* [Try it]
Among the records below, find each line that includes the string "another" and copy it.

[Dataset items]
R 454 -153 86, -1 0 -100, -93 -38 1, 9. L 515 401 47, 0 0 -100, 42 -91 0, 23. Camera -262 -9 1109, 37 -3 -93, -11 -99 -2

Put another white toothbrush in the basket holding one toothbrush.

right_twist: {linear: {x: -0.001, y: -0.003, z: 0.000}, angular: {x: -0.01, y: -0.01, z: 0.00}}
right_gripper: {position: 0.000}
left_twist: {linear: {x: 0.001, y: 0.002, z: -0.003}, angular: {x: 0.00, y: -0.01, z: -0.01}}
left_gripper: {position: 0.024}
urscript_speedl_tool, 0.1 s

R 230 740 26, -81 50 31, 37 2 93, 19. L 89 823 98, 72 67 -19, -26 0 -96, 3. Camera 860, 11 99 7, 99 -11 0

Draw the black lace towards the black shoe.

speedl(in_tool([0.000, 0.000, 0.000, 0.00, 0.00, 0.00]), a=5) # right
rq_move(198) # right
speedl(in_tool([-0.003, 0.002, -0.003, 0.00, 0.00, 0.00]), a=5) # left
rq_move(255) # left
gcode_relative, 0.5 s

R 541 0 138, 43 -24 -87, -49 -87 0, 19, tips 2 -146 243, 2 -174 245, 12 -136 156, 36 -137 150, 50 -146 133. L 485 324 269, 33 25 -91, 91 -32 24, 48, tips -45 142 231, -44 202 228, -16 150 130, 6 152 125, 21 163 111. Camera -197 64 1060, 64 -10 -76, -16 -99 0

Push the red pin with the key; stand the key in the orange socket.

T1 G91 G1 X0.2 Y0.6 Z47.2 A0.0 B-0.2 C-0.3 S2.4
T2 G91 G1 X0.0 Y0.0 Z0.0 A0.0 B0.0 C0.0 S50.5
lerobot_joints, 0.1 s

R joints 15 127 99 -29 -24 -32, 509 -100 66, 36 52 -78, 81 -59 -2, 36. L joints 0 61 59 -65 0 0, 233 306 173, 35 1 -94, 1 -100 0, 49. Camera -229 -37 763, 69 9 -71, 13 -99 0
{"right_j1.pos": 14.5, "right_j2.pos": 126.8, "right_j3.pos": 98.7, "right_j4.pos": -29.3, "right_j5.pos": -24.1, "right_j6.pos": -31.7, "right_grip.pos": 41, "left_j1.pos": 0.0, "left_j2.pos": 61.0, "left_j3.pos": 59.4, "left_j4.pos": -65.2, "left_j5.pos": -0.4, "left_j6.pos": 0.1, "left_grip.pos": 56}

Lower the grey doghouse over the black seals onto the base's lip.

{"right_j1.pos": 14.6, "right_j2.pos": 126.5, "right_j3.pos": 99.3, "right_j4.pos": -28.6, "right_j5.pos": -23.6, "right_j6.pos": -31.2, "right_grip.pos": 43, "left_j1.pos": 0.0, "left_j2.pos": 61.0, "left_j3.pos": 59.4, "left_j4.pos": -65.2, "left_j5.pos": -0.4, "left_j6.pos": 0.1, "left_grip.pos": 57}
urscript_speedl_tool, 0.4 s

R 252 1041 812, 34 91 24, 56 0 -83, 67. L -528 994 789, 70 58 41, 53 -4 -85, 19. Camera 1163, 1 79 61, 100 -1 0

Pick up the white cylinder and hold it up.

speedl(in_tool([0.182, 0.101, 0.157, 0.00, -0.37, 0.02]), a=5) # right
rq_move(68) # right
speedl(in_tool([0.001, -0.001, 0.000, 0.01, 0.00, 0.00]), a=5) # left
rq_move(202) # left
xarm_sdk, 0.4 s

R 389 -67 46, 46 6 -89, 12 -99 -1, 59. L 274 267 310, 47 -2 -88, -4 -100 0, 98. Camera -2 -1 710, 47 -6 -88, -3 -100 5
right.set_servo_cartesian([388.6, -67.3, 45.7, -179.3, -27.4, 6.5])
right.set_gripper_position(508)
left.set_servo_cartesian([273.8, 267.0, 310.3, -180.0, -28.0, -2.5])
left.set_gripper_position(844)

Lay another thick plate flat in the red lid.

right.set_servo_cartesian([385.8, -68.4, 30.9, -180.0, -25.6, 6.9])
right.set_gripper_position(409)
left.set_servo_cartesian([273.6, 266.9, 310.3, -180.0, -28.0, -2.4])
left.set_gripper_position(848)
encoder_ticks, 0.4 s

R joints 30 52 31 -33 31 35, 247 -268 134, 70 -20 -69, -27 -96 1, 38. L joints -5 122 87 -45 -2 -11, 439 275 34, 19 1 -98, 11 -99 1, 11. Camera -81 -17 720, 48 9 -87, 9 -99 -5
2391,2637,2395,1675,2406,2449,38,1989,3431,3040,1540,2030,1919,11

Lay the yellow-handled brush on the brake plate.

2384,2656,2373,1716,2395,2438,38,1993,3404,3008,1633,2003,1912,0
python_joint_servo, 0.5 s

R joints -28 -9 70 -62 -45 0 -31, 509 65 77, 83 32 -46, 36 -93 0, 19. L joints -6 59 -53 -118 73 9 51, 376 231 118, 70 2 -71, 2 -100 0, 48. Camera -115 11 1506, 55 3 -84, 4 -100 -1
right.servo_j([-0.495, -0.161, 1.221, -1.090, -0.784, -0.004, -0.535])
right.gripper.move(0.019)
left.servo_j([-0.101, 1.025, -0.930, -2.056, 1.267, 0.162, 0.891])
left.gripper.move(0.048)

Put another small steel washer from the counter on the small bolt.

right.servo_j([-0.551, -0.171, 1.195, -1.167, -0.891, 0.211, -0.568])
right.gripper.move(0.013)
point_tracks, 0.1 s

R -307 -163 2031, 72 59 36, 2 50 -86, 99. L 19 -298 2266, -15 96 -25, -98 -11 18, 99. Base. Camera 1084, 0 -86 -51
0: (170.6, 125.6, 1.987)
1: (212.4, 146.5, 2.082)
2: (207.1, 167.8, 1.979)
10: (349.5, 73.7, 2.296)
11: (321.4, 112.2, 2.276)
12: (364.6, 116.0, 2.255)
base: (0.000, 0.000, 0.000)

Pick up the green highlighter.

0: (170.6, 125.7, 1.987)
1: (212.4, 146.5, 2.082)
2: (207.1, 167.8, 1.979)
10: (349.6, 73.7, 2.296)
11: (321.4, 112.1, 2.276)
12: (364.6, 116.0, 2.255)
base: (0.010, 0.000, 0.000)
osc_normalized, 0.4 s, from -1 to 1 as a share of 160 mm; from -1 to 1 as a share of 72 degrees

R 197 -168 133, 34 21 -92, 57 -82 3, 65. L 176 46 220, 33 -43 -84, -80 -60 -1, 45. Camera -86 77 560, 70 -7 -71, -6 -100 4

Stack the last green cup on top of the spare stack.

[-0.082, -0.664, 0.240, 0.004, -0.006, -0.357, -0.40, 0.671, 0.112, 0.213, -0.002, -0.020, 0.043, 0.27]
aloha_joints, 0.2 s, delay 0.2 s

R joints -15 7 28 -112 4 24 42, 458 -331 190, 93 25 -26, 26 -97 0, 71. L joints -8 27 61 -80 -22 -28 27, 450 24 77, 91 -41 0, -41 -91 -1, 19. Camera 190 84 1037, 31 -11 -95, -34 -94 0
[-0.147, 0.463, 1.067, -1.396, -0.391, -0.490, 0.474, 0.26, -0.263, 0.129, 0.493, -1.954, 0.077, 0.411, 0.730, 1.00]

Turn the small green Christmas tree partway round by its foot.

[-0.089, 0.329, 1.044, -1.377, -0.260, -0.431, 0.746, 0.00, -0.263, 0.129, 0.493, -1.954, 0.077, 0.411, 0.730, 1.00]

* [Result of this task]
Put another white toothbrush in the basket holding one toothbrush.
Lay another thick plate flat in the red lid.
Put another small steel washer from the counter on the small bolt.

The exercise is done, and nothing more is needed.